A new species of Ischnostomiella Krikken, 1978 from the Limpopo Province of South Africa (Scarabaeidae: Cetoniinae, Xiphoscelidini)
DOI:
https://doi.org/10.13133/2284-4880/1571Keywords:
Fruit chafers, biodiversity, endemic species, Afrotropical Region, southern Africa, myrmecophilyAbstract
A female putative specimen of “Ischnostoma luridipennis Burmeister, 1842” from northern South Africa (Limpopo) was recently studied by the authors among material traced and housed temporarily in the Windhoek Museum (Namibia), as part of an old and unrecorded loan from the Zoology Museum of the Lund University (Sweden).

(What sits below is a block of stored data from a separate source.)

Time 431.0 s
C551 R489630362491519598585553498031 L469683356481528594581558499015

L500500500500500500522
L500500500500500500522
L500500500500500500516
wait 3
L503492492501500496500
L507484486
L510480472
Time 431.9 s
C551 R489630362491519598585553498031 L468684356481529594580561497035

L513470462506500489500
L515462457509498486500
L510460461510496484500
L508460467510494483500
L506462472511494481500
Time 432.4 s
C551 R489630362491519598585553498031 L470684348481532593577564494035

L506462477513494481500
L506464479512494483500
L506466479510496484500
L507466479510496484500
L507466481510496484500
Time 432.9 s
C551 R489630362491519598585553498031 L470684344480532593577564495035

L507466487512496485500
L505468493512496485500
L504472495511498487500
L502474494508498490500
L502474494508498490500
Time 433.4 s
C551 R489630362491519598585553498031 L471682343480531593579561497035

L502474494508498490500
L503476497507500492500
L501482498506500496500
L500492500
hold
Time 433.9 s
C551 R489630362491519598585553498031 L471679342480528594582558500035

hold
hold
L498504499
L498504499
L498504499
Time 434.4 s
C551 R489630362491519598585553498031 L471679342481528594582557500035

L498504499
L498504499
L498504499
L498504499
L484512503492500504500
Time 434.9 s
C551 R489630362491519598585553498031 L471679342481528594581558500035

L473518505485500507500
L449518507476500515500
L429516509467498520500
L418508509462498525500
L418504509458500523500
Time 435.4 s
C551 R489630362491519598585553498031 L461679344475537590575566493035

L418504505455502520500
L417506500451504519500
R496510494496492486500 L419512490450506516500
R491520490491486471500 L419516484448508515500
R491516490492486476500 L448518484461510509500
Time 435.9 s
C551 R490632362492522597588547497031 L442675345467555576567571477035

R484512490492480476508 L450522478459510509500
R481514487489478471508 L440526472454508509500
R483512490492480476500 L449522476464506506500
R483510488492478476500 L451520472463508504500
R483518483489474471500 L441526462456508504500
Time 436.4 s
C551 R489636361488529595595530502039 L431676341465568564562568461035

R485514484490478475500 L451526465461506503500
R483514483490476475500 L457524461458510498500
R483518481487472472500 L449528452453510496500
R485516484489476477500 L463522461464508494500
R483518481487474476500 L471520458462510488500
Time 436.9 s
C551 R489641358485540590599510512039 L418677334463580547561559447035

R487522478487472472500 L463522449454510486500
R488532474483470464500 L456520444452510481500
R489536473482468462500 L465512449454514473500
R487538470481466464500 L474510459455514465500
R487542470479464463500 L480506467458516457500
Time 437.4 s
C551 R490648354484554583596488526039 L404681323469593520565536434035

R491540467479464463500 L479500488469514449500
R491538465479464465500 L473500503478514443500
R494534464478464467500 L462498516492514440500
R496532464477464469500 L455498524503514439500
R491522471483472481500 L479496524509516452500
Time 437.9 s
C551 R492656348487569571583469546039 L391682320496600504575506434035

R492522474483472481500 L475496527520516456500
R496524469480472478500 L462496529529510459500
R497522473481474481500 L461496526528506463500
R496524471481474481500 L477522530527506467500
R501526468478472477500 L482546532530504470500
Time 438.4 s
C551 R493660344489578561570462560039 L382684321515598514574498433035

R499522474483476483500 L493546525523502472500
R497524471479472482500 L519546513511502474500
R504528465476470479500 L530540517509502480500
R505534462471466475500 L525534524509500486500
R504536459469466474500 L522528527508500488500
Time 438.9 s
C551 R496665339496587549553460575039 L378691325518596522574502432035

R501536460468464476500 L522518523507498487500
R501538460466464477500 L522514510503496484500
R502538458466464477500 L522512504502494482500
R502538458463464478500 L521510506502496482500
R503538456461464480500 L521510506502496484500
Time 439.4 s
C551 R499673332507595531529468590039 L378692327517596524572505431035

A close analysis of this specimen has revealed that it actually represents a new species of Ischnostomiella Krikken, 1978, here described as I. rudebecki sp. nov. The new species differs from the two other species currently known in this genus, I. denticeps Krikken, 1978 and I. werneri Beinhundner, 2005, mainly by its remarkable testaceous-orange colour, its clypeal U-shape, the poorly developed elytral costae and the complete absence of any brown cretaceous maculation. The species appears to be myrmecophilous, the holotype having been retrieved from a pugnacious ant [Anoplolepis custodiens (Smith, 1858)] nest, and the known distribution thus far is the lowveld of the Limpopo Province in north-eastern South Africa.